Hughes is also optimistic about the potential to create this brand of cyborg, and he’s not even all that attached to the physical brain. “It doesn’t make any sense at all to send bags of water and meat into space,” Hughes said. “In a very short period of time, evolutionarily, we’re going to be able to transfer our consciousness into very small and far more durable forms.”
This notion of uploading the gist of a personality into a digital platform has been gaining traction among futurists for decades. Dmitry Itskov, the Russian futurist who counts Ray Kurzweil among his many supporters, hopes to tackle the problem by 2045.
Still, We’ve Got a Long Way to Go
It’s a beautiful vision of the future, but it remains frustratingly visionary in 2013. “The truth is enhancing humans is, right now, not possible,” said Wolpe. “There are many science fiction scenarios here, but I think we are too early in the process to know which ones are plausible, safe, durable […] and so on.”

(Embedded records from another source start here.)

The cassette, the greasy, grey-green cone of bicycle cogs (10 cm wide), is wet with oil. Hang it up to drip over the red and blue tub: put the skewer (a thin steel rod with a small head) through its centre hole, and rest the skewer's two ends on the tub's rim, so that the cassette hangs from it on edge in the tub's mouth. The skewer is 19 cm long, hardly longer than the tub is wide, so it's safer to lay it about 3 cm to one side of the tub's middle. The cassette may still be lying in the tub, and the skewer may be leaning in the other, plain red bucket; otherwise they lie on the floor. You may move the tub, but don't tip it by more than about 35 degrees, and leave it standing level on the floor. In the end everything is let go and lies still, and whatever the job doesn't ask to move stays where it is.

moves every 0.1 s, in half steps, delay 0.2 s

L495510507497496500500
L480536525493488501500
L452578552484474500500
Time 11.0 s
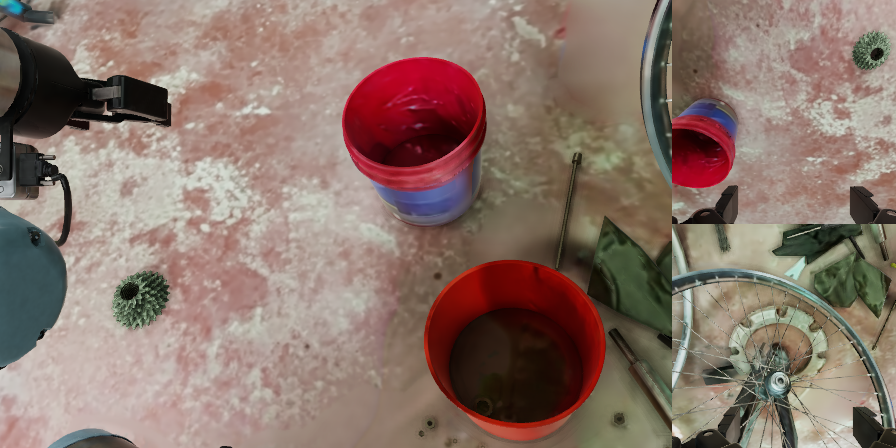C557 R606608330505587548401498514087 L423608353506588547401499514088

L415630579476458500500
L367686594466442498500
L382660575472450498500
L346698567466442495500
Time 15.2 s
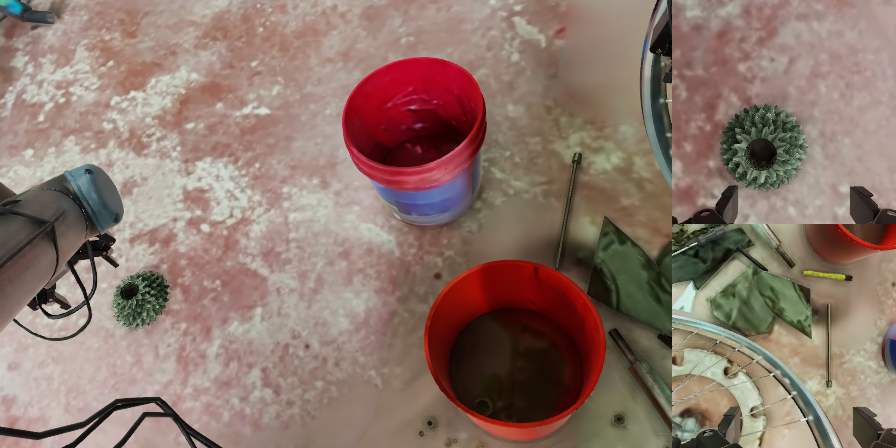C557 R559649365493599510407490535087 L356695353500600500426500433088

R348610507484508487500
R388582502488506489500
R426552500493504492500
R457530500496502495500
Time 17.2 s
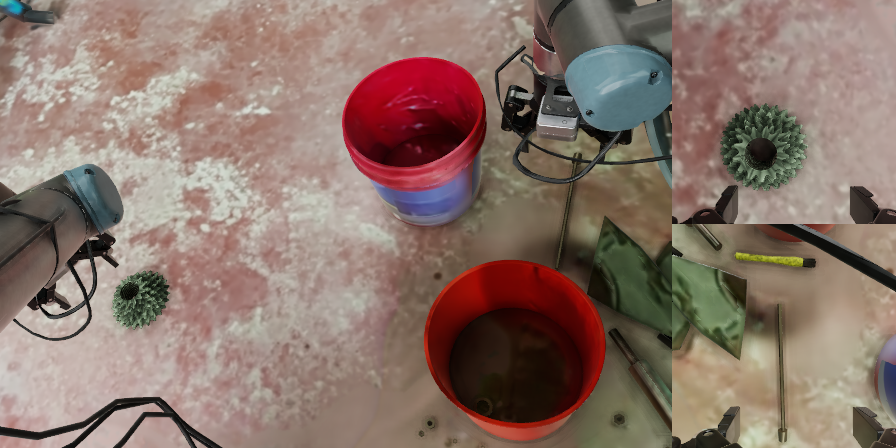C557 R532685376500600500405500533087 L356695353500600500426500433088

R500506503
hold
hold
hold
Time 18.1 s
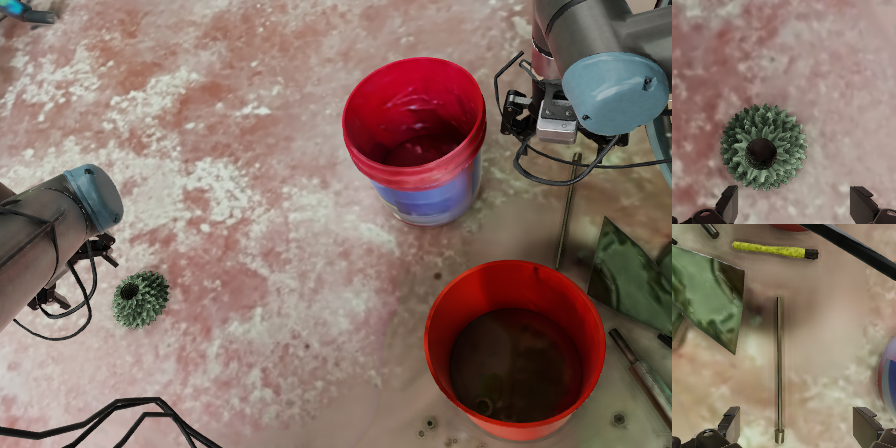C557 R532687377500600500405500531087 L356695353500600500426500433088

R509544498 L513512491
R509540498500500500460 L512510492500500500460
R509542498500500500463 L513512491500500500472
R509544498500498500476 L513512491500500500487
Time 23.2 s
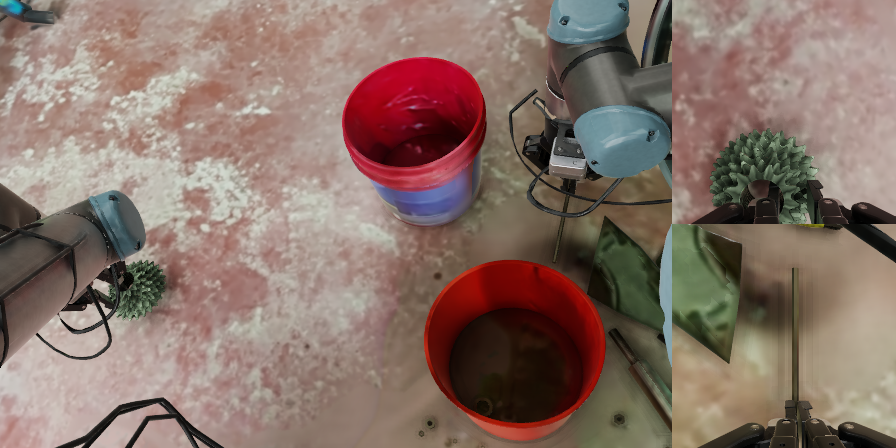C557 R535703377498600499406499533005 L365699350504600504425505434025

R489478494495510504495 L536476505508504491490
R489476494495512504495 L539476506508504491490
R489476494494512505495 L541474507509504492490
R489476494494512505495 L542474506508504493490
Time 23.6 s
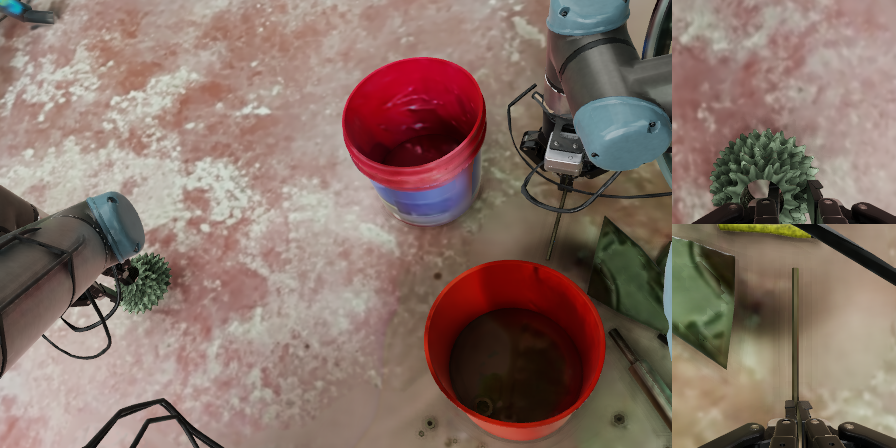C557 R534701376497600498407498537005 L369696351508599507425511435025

Say you’re not involved in robotics, bioengineering, or brain-computer interfaces, but you are desperate to become a spacefaring cyborg already. There is one important arena in which everyone should contribute to the fledgling field: the ethics debate.
James Hughes says there’s a noticeable gap, broadly speaking, between Western hang-ups towards body hacking and the Eastern willingness to pursue it. He attributes it partly to the Abrahamic religious tradition, which is much less flexible about transhumanism than thought systems like Buddhism, Hinduism, and Confucianism. Even people who don’t identify as part of the Judeo-Christian tradition can be influenced by the central premise that tinkering with the human body represents an act of hubris.
“For a lot of secular bioethics, things kind of creep in as a stand-in for the soul,” Hughes said. “You don’t believe in a soul, but you want to gesture in that direction [so you] talk about something like ‘human dignity.’”
Because of this, Hughes thinks the leaders of the space cyborg movement are more likely to emerge from Asia.
“Everybody basically from India to Japan is pretty gung-ho about technological progress and the prospects of human enhancement, so I think we’re going to see very different approaches in terms of the space program” he said. “I could definitely safely predict that there would be far less resistance on the part of the Chinese to that particular proposal than there would be in the United States.”
Wolpe agrees that the increasing diversity of space programs will change the conversation. “I think, given the new scenario with multiple players trying different approaches to space, […] including, by the way, China, and other countries, we will see a number of different strategies attempted or suggested before we find the one that seems to best fit our technologies and our social outlooks,” he said.
A future space race is brewing, and it’s aimed at escaping the meat bags we reside in. But because we’re talking about hacking our bodies, and not a spaceship, the race may not be won by the fastest innovators. Instead, the winner may be whoever is most comfortable with producing a spacefaring cyborg in the first place.